Advanced Model Options (Ollama)

Hollama allows you to fine-tune the behavior of Ollama models by adjusting their parameters. These controls are accessible from the Controls tab within a session's prompt editor.

Note: These advanced options are currently only available for Ollama models.

To access these options, click the Settings icon next to the model selector.

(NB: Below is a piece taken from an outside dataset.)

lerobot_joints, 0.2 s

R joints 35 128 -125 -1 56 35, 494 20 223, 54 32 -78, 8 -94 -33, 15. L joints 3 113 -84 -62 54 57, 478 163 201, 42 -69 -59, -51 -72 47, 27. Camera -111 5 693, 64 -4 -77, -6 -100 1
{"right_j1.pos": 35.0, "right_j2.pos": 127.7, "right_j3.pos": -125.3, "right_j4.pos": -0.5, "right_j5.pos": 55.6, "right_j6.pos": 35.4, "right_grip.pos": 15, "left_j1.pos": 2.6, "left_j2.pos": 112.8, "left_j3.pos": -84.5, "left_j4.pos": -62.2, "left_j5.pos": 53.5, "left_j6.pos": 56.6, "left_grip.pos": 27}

Below is a list of the available parameters, based on the OllamaOptions interface defined in the source code.

Model Options

These parameters control the generation process and sampling.

interface OllamaOptions {
  // Generation
  mirostat: number;        // Enable Mirostat sampling.
  mirostat_eta: number;    // Mirostat learning rate.
  mirostat_tau: number;    // Mirostat target surprise value.
  num_ctx: number;         // Context window size.
  num_predict: number;     // Max number of tokens to predict.
  repeat_last_n: number;   // How far back to look for repetitions.
  repeat_penalty: number;  // Penalty for repetition.
  temperature: number;     // Controls randomness. Higher is more creative.
  seed: number;            // Random seed for reproducibility.
  stop: string[];          // Sequences where the model will stop generating.
  tfs_z: number;           // Tail-free sampling.
  top_k: number;           // Top-K sampling.
  top_p: number;           // Top-P (nucleus) sampling.
  min_p: number;           // Min-P sampling.

  // Penalties
  penalize_newline: boolean;
  presence_penalty: number;
  frequency_penalty: number;
  typical_p: number;
}

Runtime Options

These parameters affect how the model is loaded and run on the hardware.

interface OllamaOptions {
  // Hardware & Performance
  num_gpu: number;         // Number of GPU layers to use.
  main_gpu: number;        // Main GPU to use.
  low_vram: boolean;       // Use for systems with low VRAM.
  f16_kv: boolean;         // Use 16-bit floats for KV cache.
  numa: boolean;           // Enable NUMA support.
  num_batch: number;       // Batch size for prompt processing.
  num_thread: number;      // Number of threads to use.

  // Memory Management
  use_mmap: boolean;       // Use memory-mapped files.
  use_mlock: boolean;      // Force the model to be kept in RAM.

  // Other
  num_keep: number;        // Number of tokens to keep from the start of the context.
  vocab_only: boolean;
}

For a detailed explanation of each parameter, please refer to the official Ollama documentation on parameters.